Before the activity students should know
- The definitions of both amplitude and period.
- Gravity from the Earth makes things fall.
- The force of gravity is always pulling straight down towards the floor
- Force is mass times acceleration.
AFTER the activity students should know
- What variables affect the period of a pendulum and what variables have no effect.
- How to see a system with many variables and design an experiment that gives results that help explain one aspect of the system.
The Science Behind a Pendulum’s Swing
If you look around, there are pendulums everywhere. For example, the swings on the playgrounds or old clocks. Pendulums can be completely mesmerizing, just think of a hypnotist with a swinging watch. What makes them both so useful and so hypnotic is the extreme regularity of their swing. But what causes that? What does the pendulum’s swing depend on? How can the swing of a pendulum be changed? The simplest pendulum has a string with a mass at the end. In this experiment, you will make your own pendulum with a string and other materials to test what variables affect the pendulum’s swing. To start a pendulum swinging, the first thing to do is pull the mass back a little bit, keeping the string straight. When it is pulled back and held, gravity is pulling directly toward the ground and the string is pulling up toward the pivot point, which is your fingers holding the string in the case of the yo-yo. No matter what happens to the mass of the pendulum throughout the swing, gravity will always be pulling straight toward the ground and the string will keep pulling toward the pivot point.

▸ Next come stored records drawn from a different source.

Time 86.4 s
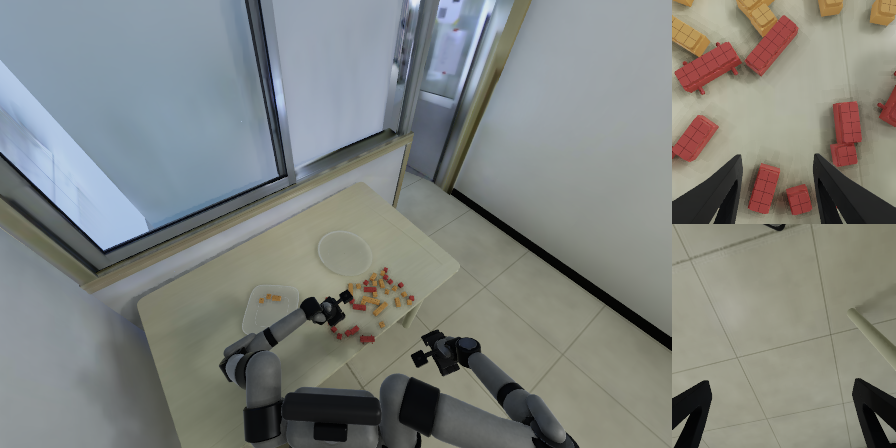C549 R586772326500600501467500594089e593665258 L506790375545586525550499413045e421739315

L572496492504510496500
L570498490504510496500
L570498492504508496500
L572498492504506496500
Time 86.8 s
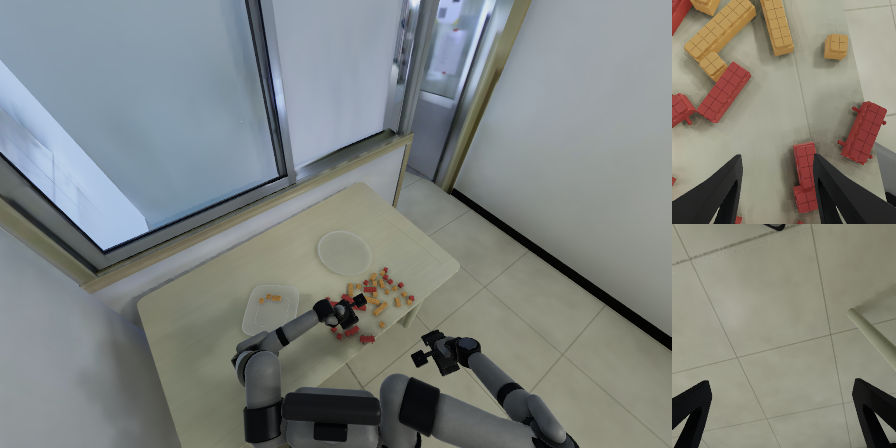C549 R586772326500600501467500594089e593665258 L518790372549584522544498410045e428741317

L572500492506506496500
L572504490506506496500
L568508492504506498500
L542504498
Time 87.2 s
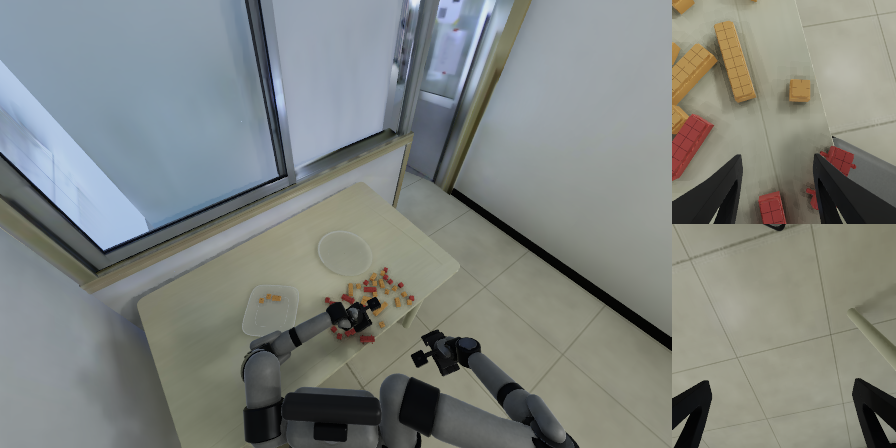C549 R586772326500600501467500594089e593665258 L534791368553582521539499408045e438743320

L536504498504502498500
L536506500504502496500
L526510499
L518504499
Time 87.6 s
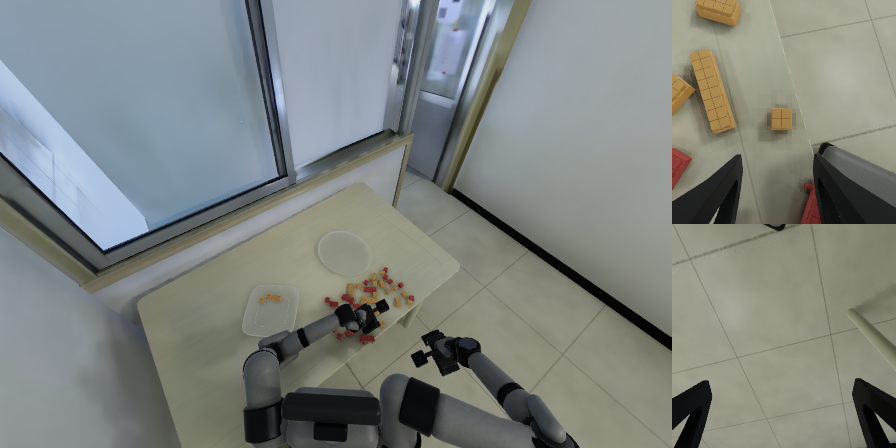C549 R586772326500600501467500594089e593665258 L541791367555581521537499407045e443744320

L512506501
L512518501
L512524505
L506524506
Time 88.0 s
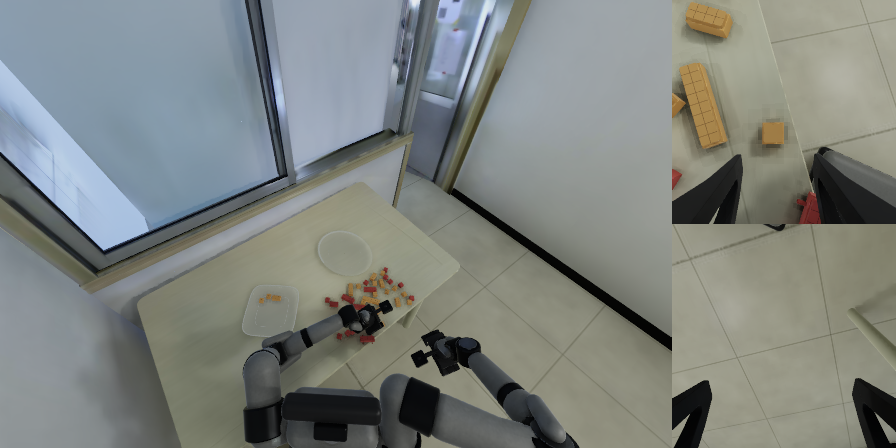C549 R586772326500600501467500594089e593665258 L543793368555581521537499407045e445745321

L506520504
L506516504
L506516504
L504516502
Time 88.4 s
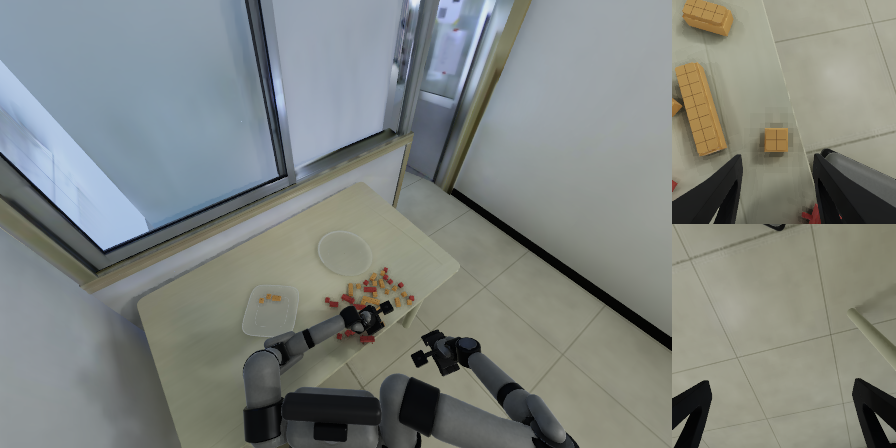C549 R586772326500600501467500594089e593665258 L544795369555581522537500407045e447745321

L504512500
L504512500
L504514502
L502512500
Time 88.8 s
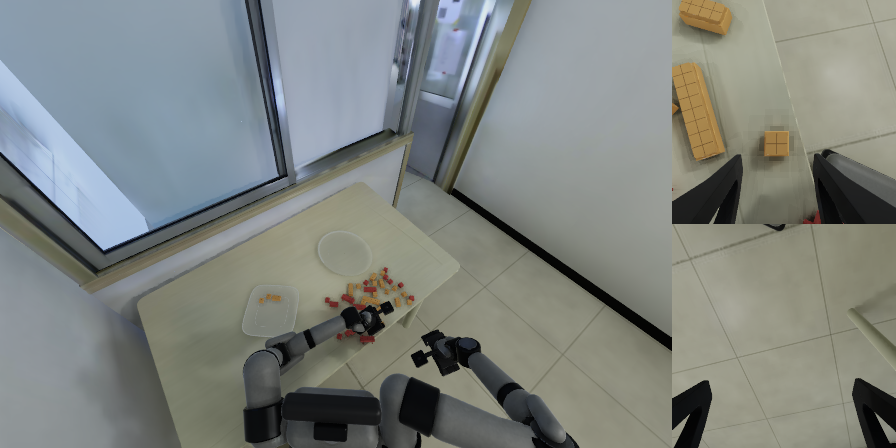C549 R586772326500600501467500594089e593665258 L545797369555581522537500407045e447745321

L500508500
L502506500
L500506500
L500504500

When you let the mass go, gravity pulls it down and the pendulum starts to swing. As it swings, it speeds up as gravity makes it accelerate. Because the string is holding it up, it swings in an arc. When it is at the bottom of its swing the mass is moving as fast as it can and gravity is pulling straight down and the string is pulling straight up. As it swings through the lowest point it starts to swing up the other way, and gravity is now working to slow it down. When the pendulum gets to the top of its swing, it has been slowed down to a stop and the whole process repeats in the other direction.
So what affects how fast a pendulum swings? Gravity is one variable. A pendulum on the moon or Mars would swing at a different speed than one on Earth because the force of gravity would be different. What about a pendulum is space? But, considering you are not taking your class to the moon any time soon, let’s concentrate on some other variables: What would happen if you changed the mass at the end of the string? In Activity One, we learned that different masses always fall at the same rate. Because of this,, changing the pendulum’s mass will not change how fast it swings.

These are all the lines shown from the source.